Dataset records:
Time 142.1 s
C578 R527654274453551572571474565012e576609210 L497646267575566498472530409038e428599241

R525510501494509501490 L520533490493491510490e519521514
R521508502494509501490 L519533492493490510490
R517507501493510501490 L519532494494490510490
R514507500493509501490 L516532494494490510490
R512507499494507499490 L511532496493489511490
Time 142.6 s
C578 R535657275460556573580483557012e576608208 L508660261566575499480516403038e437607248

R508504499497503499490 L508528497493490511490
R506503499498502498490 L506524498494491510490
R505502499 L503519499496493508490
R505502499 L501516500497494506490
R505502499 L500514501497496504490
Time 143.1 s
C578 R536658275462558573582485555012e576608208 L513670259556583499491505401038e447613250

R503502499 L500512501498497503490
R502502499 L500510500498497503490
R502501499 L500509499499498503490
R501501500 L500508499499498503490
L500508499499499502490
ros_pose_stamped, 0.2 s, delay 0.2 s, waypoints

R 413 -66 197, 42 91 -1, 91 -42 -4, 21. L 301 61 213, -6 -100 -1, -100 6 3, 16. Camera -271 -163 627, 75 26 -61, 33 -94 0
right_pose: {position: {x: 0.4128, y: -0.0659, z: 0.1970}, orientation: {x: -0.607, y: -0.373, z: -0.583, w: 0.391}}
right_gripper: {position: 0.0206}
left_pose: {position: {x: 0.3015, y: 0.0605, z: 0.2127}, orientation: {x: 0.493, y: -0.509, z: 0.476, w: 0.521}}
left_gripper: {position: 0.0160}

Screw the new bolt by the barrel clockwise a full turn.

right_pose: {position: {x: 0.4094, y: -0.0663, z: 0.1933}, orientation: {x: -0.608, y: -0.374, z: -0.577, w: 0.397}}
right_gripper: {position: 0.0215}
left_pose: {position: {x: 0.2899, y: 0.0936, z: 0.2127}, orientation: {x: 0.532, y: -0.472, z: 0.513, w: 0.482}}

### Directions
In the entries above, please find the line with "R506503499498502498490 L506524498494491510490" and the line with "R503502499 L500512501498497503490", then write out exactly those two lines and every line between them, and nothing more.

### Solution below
R506503499498502498490 L506524498494491510490
R505502499 L503519499496493508490
R505502499 L501516500497494506490
R505502499 L500514501497496504490
Time 143.1 s
C578 R536658275462558573582485555012e576608208 L513670259556583499491505401038e447613250

R503502499 L500512501498497503490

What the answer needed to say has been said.